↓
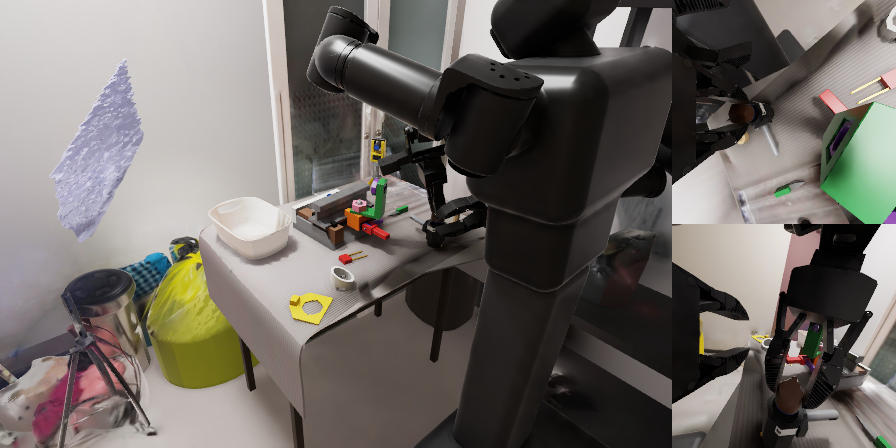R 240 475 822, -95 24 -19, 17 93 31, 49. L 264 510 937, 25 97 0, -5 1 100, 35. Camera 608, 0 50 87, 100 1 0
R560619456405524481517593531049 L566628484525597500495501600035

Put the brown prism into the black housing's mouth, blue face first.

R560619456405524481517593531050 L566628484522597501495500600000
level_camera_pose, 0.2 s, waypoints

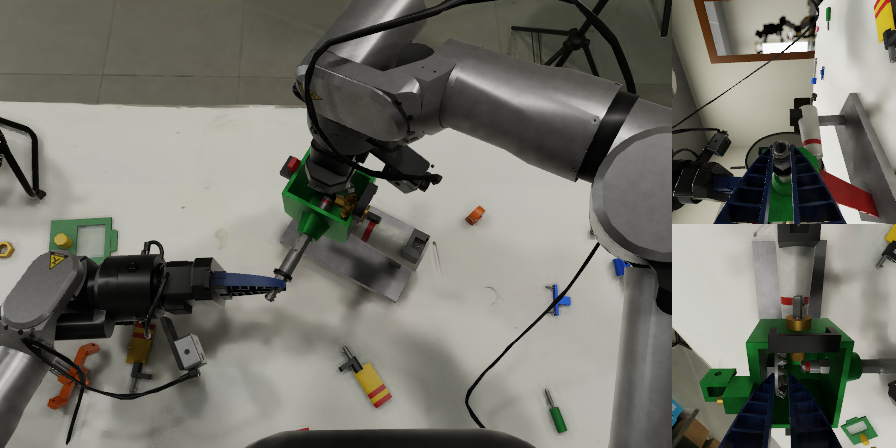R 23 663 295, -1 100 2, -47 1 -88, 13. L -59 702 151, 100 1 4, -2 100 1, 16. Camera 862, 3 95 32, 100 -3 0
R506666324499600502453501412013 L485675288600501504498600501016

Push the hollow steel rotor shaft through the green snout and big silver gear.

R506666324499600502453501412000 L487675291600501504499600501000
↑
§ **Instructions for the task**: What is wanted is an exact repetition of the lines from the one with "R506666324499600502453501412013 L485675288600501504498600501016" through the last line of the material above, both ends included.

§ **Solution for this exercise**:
R506666324499600502453501412013 L485675288600501504498600501016

Push the hollow steel rotor shaft through the green snout and big silver gear.

R506666324499600502453501412000 L487675291600501504499600501000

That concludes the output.